The core signaling proteins of bacterial chemotaxis assemble to form an ultrastable complex.

The chemosensory pathway of bacterial chemotaxis forms a polar signaling cluster in which the fundamental signaling units, the ternary complexes, are arrayed in a highly cooperative, repeating lattice. The repeating ternary units are composed of transmembrane receptors, histidine-kinase CheA, and coupling protein CheW, but it is unknown how these three core proteins are interwoven in the assembled ultrasensitive lattice. Here, to further probe the nature of the lattice, we investigate its stability. The findings reveal that once the signaling cluster is assembled, CheA remains associated and active for days in vitro. All three core components are required for this ultrastable CheA binding and for receptor-controlled kinase activity.

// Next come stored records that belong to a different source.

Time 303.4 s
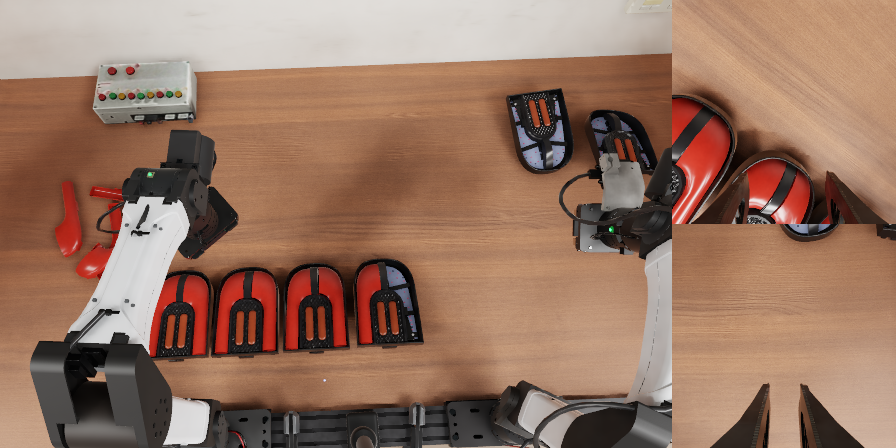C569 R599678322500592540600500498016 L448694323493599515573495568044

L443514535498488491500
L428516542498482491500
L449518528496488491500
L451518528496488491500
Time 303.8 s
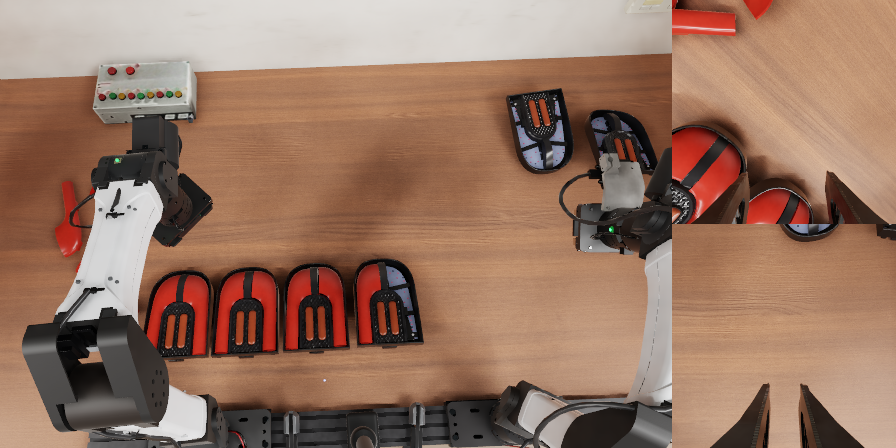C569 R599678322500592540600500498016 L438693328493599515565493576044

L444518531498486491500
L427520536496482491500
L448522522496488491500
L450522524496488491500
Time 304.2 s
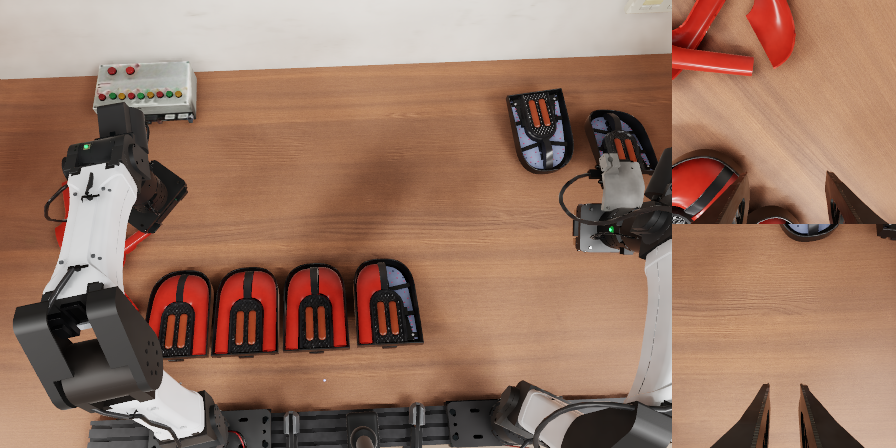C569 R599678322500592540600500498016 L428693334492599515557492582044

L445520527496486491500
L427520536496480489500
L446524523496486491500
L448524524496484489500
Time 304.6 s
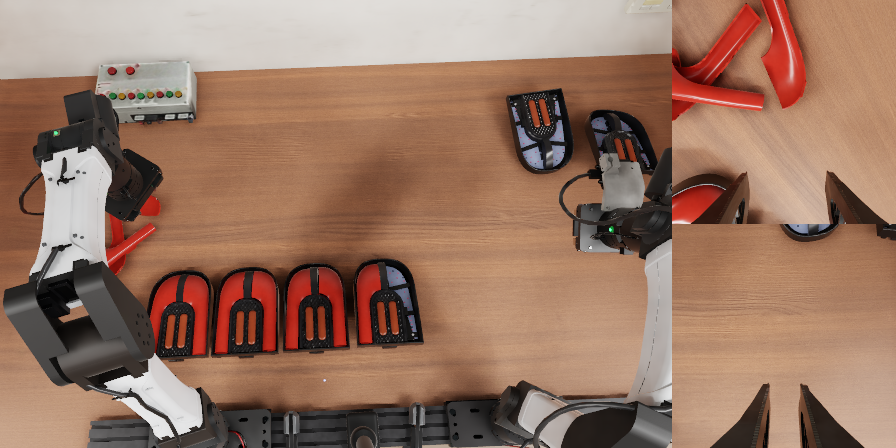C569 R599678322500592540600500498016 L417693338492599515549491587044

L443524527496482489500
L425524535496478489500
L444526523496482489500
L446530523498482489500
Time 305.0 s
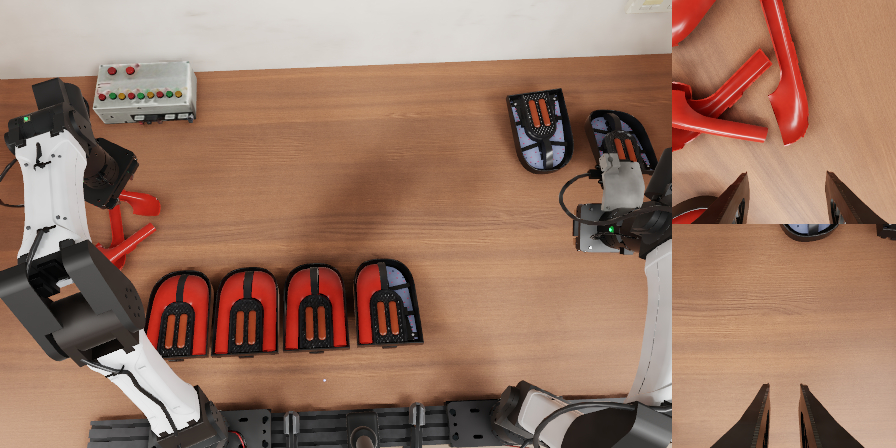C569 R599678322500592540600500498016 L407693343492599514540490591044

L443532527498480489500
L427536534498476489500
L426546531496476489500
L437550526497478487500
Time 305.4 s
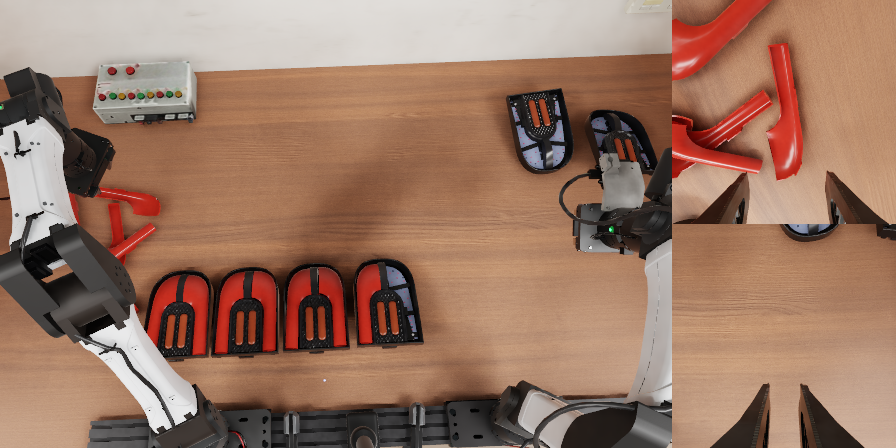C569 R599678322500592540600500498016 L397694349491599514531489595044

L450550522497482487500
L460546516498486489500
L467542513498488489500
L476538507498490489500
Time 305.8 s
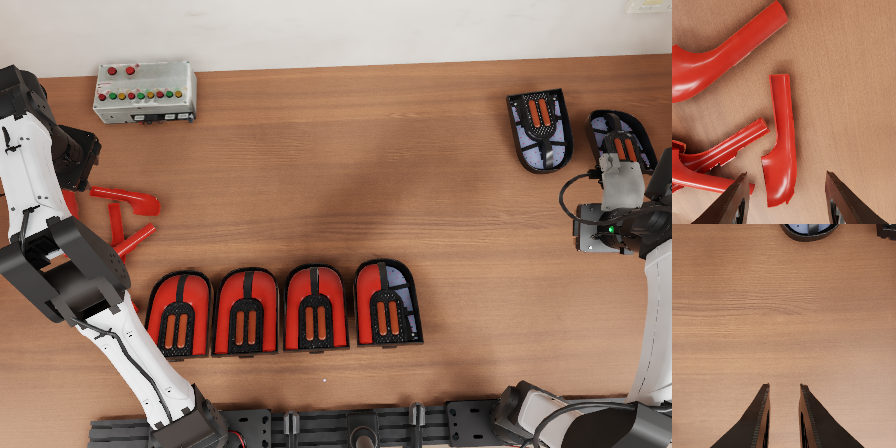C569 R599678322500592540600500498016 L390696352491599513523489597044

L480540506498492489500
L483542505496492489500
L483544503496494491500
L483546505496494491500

The stability is disrupted by low ionic strength or high pH, providing strong evidence that electrostatic repulsion between the highly acidic core components can lead to disassembly. We propose that ultrastability arises from the assembled lattice structure that establishes multiple linkages between the core components, thereby conferring thermodynamic or kinetic ultrastability to the bound state. An important, known function of the lattice structure is to facilitate receptor cooperativity, which in turn enhances pathway sensitivity. In the cell, however, the ultrastability of the lattice could lead to uncontrolled growth of the signaling complex until it fills the inner membrane. We hypothesize that such uncontrolled growth is prevented by an unidentified intracellular disassembly system that is lost when complexes are isolated from cells, thereby unmasking the intrinsic complex ultrastability. Possible biological functions of ultrastability are discussed.